To close out the play, the two villains are abruptly converted from villainy, and the four couples are very speedily wed - Oliver and Celia before the audience has witnessed one private conversation between them.
At certain points, Shakespeare's off-hand treatment of the plot almost escapes attention. When Rosalind, disguised as Ganymede, first chances across Orlando in Arden, she says, "I will speak to him like a saucy lackey, and under that habit play the knave with him. Do you hear, forester?". As the scene moves along, the audience may not even have time to wonder why Rosalind fails to discard her disguise, though nothing is truly preventing her from doing so. Later, when she tries to persuade Orlando to accompany her and be cured of his lovesickness, after expressing mild skepticism that she can do so, he reverses himself and says,
"Now, by the faith of my love, I will". Thus, despite all her previous questioning about the Sincerity of Orlando's love, Rosalind seems to ignore the fact that he follows her for the express purpose of falling out of love with her; if Orlando fellows not to fall out of love but because he has already seen through her disguise, the audience is given no indication of that.

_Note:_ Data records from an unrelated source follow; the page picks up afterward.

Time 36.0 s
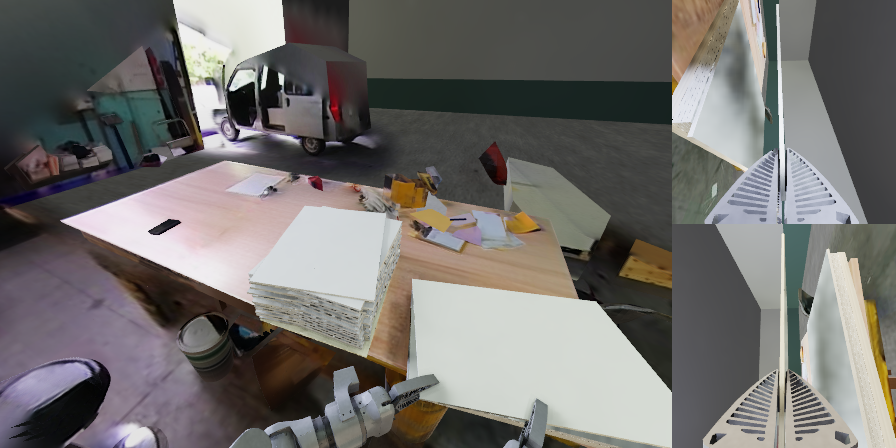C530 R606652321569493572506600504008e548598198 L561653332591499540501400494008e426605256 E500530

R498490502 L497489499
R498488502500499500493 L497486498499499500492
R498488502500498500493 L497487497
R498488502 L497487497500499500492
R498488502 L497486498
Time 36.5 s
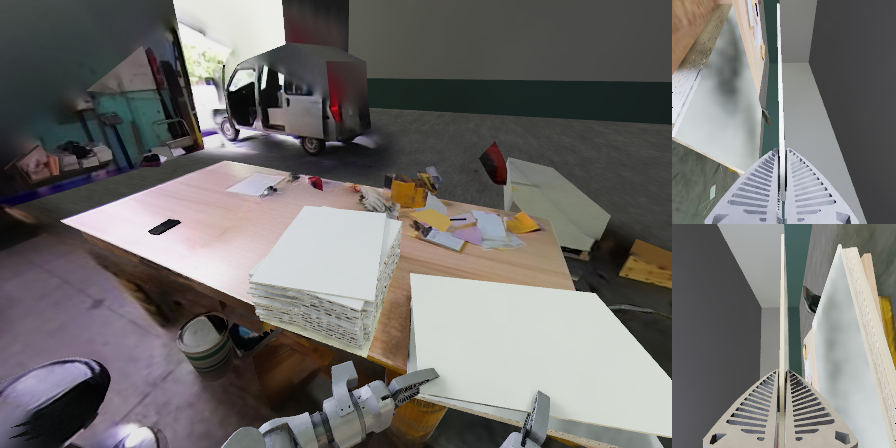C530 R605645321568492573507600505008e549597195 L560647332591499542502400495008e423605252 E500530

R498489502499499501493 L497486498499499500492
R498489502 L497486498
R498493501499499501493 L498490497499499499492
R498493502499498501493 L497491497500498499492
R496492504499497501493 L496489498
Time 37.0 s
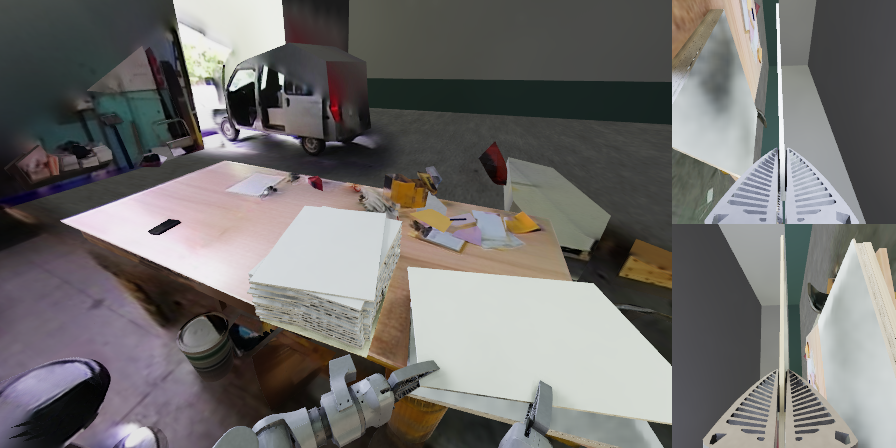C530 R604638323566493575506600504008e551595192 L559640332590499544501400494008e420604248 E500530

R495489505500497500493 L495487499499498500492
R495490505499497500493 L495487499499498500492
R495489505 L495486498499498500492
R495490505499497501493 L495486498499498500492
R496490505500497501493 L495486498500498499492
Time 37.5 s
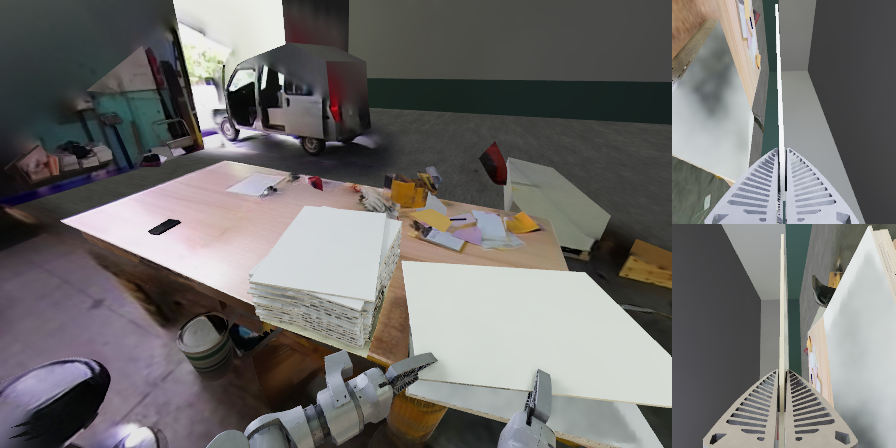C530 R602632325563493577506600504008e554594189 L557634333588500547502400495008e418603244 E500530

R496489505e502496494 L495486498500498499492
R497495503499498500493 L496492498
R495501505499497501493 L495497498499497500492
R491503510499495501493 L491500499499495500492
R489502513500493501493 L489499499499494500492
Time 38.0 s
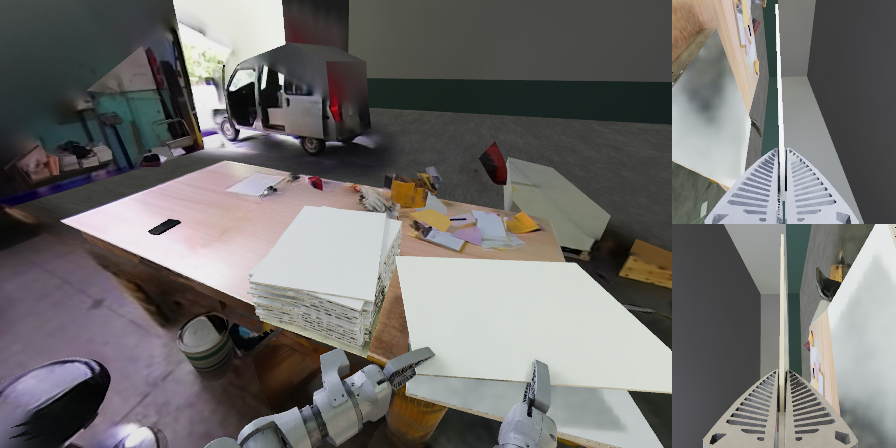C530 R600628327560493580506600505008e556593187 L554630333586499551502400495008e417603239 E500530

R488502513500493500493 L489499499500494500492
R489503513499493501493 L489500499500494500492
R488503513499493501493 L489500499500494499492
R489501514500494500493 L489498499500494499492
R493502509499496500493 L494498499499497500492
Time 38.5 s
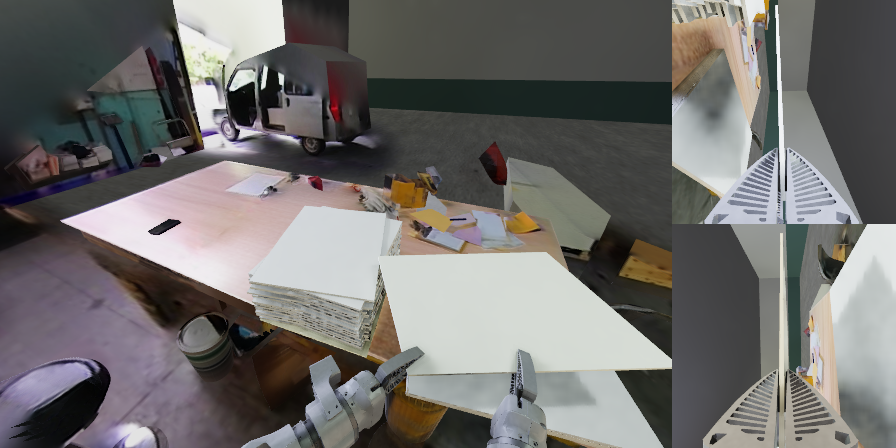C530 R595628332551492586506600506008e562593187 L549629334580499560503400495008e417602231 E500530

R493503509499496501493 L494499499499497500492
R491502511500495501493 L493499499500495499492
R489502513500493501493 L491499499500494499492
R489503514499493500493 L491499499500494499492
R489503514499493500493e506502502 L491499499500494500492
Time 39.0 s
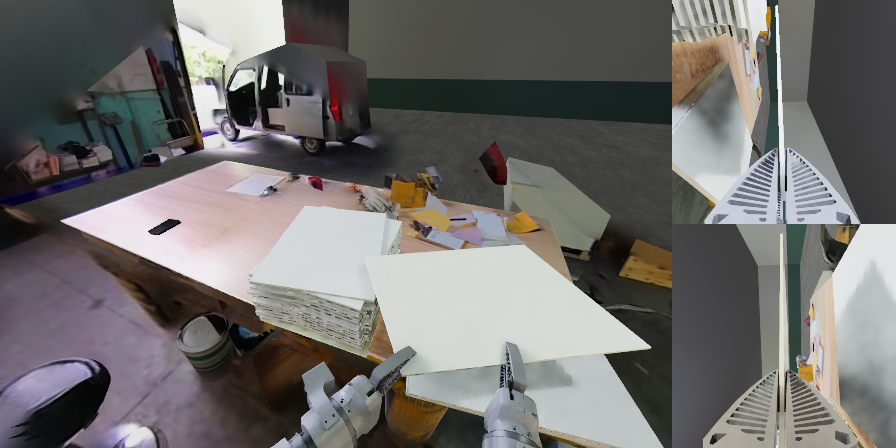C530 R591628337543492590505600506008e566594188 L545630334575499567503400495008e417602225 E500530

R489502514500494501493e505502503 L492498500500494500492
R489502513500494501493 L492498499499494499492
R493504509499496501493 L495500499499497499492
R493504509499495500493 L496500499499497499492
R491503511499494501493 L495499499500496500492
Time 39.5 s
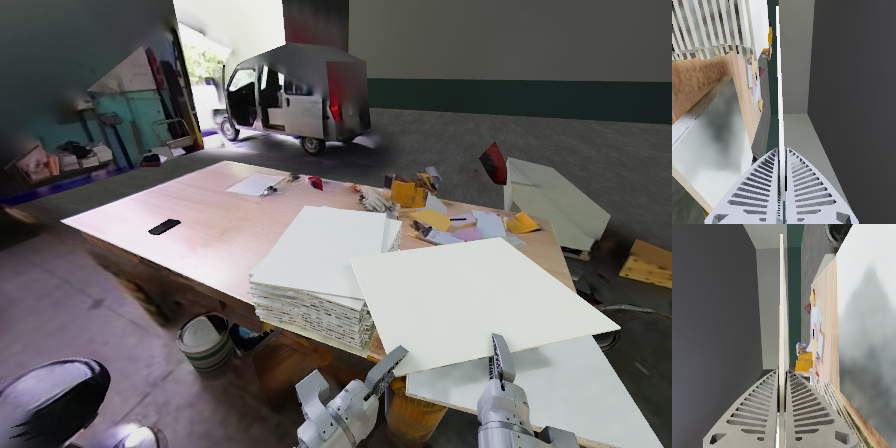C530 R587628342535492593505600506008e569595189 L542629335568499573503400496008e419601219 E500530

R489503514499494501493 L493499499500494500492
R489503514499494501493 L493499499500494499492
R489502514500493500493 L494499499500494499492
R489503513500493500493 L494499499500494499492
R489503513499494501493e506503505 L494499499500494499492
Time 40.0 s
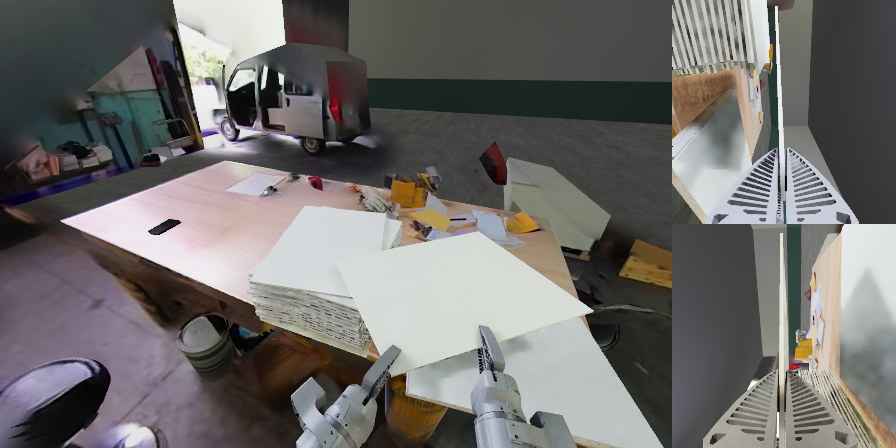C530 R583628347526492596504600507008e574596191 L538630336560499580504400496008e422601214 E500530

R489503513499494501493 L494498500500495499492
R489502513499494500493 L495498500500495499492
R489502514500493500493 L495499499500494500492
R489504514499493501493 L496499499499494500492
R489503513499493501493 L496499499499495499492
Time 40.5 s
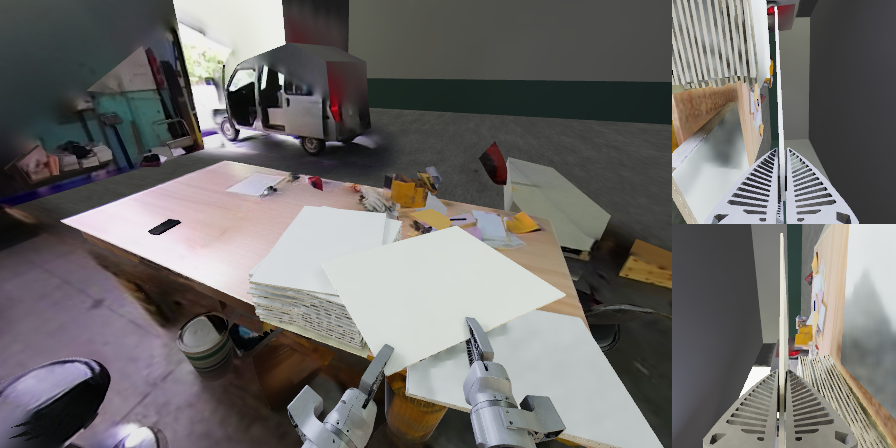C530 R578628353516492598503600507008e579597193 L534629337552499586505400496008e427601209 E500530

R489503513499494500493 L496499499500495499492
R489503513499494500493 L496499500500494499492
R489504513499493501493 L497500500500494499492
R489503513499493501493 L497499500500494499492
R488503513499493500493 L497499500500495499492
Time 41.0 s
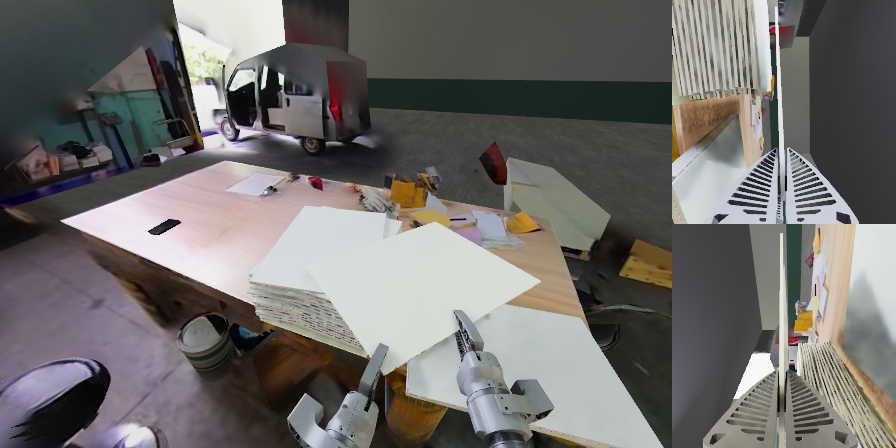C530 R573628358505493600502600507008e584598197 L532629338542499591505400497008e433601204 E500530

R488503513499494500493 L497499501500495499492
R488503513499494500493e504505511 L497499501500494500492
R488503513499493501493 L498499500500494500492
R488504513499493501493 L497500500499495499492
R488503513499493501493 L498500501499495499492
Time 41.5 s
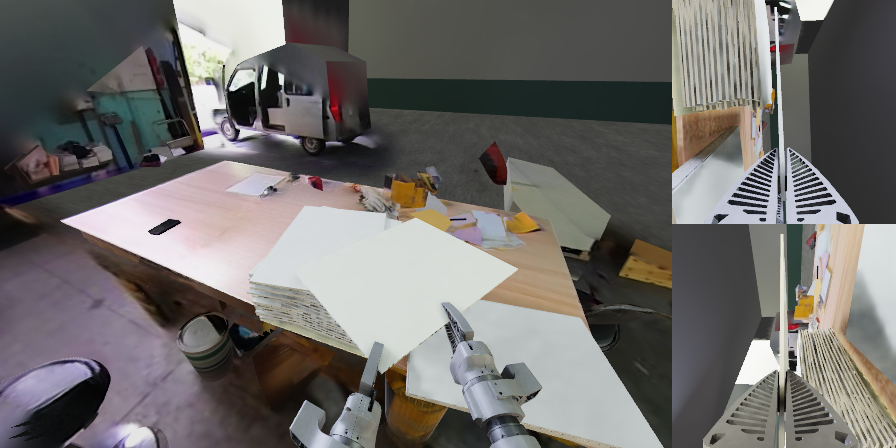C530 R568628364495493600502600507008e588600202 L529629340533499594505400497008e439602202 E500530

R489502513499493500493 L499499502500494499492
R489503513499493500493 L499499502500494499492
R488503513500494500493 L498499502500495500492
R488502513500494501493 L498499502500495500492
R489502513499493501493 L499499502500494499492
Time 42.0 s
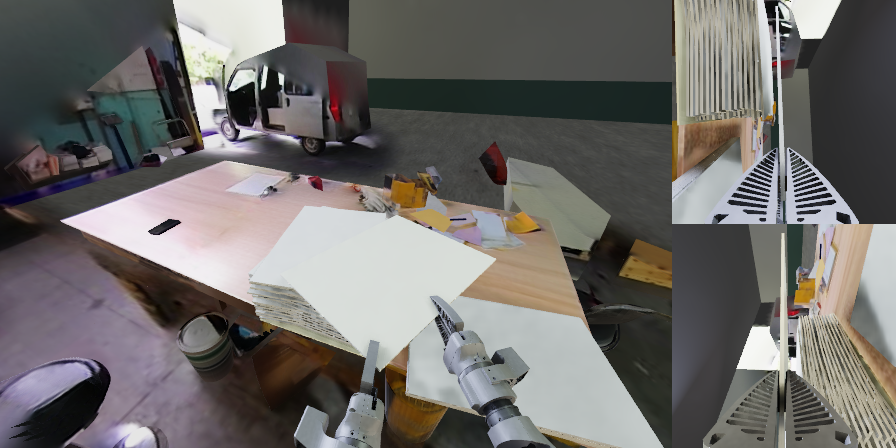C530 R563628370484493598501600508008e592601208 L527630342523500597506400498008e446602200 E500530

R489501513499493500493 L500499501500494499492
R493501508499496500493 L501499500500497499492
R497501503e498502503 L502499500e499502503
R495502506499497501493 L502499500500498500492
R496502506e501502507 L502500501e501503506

Shakespeare's summary treatment of the play's action seems above all to reflect that Shakespeare did not intend the plot of the play to be the essence of the play. In effect, limiting plot development allows for the greater development of the characters through casual, unforced, and thus particularly revealing, dialogue. Gilman, in highlighting the primacy of the dialogue and the characters relationships in his introduction, playfully asks, "Who has not looked at his watch during the last act of a well-made plot and sighed to think of the knots still to be untied? We had rather be in Arden where the wicked are converted by fiat and lovers marry in half-dozen lots."